Yeah, unquestionably it’s evolved. When we started, we adopted what’s called the open core business model, so the idea here is that you have an open source product that drives really broad adoption. So you get some level of ubiquity. Many, many, many people are using it because hey, it’s open source, it’s very, very easy to download to work with. You’re not paying up front for the software, you may eventually pay for support. That was the Red Hat model for open source. But the idea with the open core model is that open source product would just be the core what you do when you started getting that ubiquitous adoption is you start to introduce enterprise features, which would be a different license. Most people would adopt with the core and then you’d up sell them to the constellation of enterprise features that essentially form the basis of your enterprise offering, let’s say.


That business model, I think, lasted about four or five years. When we started the company, it was I think a good bet that was the right way for us to do it and we operated under that until it started to become clear that open source business models were under threat, in particular, from some of AWS’s actions, so they really went after Elastic Search. That was one that they I think changed the nature of the open core business model and made it I think less likely that you’d succeed. What Amazon did is they said we can repackage the open core, put our own enterprise things around it, and most of the work’s already been done for us to create this piece of software and we’re going to repackage it. And with that, in addition to the incumbent cloud platform, means that we’re going to be able to get huge numbers of customers just because everything’s integrated, it’s all part of the same billing system, all the identity access management works together. So you have all the advantage of the cloud platform combined with the quality of the open source offering. So as soon as people started to wrestle with that, the open core model became less tenable.
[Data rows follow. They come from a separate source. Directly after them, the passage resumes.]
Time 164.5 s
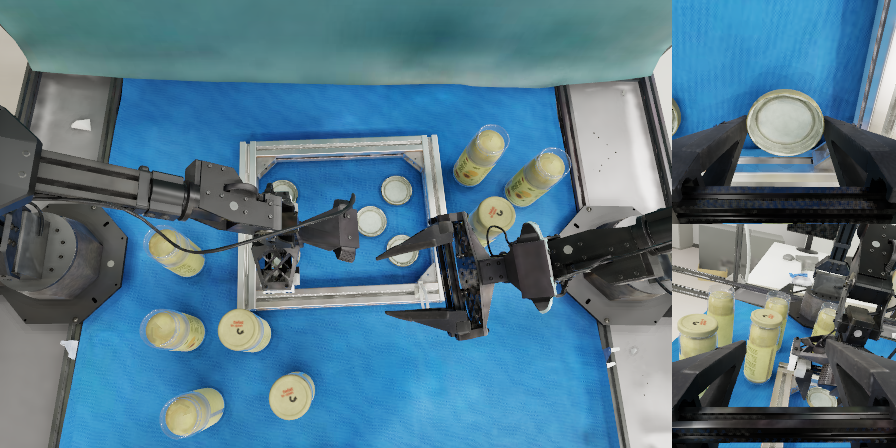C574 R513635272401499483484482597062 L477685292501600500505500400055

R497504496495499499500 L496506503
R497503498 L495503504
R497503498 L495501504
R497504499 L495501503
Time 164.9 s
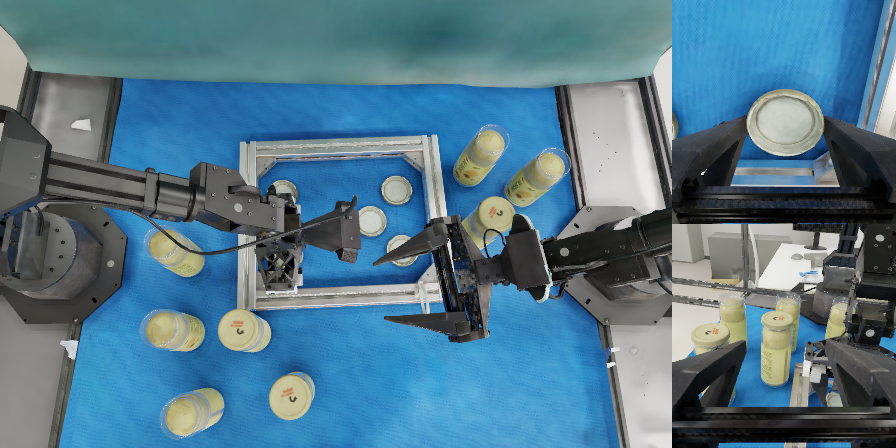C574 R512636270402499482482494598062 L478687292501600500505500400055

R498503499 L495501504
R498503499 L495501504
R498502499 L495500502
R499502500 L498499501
Interestingly, at exact same time, the idea of really offering things as a service in the cloud, first and foremost, and worrying a little less about open source was also quite ascendant. Again because of Amazon I think more than any company. So they offered both the twilight of one business model and really ushered in the future there. And I do think that if you think about the progression here, you had closed source software, open source software, and then let’s say cloud services, they make sense because they’re moving along a gradient of essentially less cost. The cost isn’t always measured easily in dollars and cents, it could even be measured in time, for example. Time to value and the resources required to run something in production. You went from close source software, which was incredibly expensive to actually buy it and to use it because you actually had to go through procurement. So you’d talk to some salesperson that might have a relatively long process, then you have to go through legal wrangling, go through procurement and eventually they send you a bunch of printed manuals. And there wasn’t really a community necessarily that was online, but this is just the dominant mode of how software was purchased.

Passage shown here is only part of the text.